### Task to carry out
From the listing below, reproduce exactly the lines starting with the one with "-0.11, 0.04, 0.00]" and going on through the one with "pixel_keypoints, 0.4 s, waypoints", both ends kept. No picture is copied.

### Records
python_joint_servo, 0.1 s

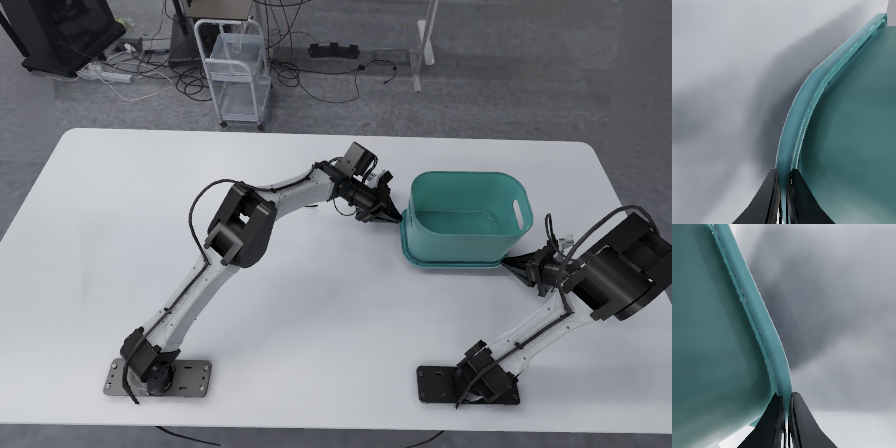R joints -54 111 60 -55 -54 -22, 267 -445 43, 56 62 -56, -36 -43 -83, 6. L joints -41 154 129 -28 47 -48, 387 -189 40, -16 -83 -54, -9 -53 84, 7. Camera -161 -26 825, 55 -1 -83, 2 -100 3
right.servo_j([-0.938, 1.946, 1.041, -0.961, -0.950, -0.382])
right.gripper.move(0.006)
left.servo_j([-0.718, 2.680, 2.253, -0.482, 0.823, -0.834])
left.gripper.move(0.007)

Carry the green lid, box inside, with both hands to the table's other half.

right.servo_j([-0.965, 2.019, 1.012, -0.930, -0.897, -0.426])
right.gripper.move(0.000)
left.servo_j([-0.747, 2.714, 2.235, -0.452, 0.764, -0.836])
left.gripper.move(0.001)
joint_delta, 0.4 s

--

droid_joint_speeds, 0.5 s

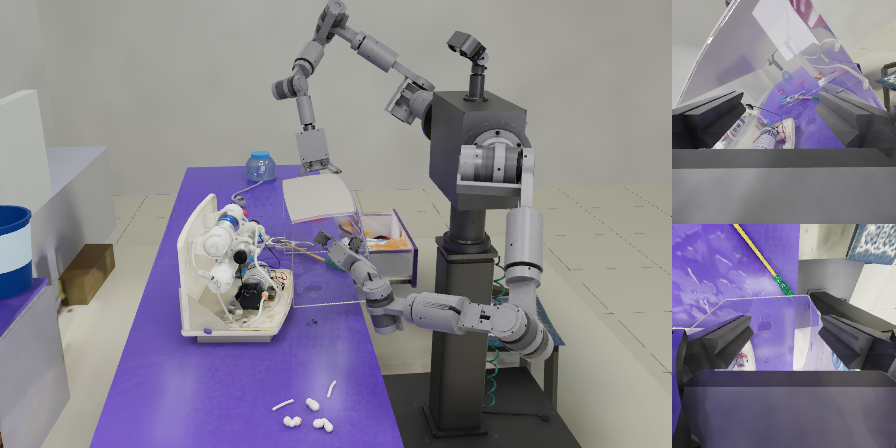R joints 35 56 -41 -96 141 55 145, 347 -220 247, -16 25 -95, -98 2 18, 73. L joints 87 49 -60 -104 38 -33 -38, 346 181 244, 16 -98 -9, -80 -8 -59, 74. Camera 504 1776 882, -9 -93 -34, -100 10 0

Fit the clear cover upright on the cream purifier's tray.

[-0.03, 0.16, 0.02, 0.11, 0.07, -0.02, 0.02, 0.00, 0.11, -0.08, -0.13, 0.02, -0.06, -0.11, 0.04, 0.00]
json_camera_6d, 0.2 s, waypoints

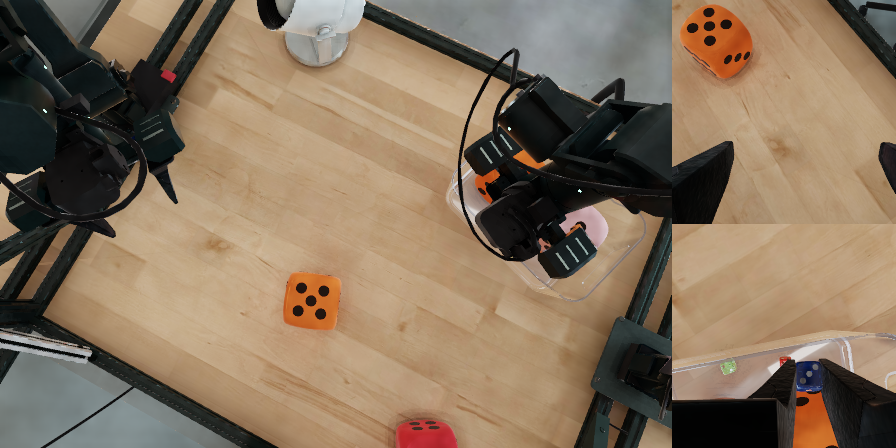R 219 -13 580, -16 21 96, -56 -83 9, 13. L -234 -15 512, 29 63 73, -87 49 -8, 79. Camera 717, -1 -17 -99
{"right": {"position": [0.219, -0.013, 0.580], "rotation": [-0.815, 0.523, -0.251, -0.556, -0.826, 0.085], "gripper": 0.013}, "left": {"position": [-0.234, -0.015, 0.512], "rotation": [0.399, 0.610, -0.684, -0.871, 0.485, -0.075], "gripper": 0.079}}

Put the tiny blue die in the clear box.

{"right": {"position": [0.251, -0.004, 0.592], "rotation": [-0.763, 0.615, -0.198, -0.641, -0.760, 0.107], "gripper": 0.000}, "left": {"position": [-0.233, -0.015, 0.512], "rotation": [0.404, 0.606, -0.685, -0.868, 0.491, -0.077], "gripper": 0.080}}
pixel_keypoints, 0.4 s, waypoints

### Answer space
[-0.03, 0.16, 0.02, 0.11, 0.07, -0.02, 0.02, 0.00, 0.11, -0.08, -0.13, 0.02, -0.06, -0.11, 0.04, 0.00]
json_camera_6d, 0.2 s, waypoints

R 219 -13 580, -16 21 96, -56 -83 9, 13. L -234 -15 512, 29 63 73, -87 49 -8, 79. Camera 717, -1 -17 -99
{"right": {"position": [0.219, -0.013, 0.580], "rotation": [-0.815, 0.523, -0.251, -0.556, -0.826, 0.085], "gripper": 0.013}, "left": {"position": [-0.234, -0.015, 0.512], "rotation": [0.399, 0.610, -0.684, -0.871, 0.485, -0.075], "gripper": 0.079}}

Put the tiny blue die in the clear box.

{"right": {"position": [0.251, -0.004, 0.592], "rotation": [-0.763, 0.615, -0.198, -0.641, -0.760, 0.107], "gripper": 0.000}, "left": {"position": [-0.233, -0.015, 0.512], "rotation": [0.404, 0.606, -0.685, -0.868, 0.491, -0.077], "gripper": 0.080}}
pixel_keypoints, 0.4 s, waypoints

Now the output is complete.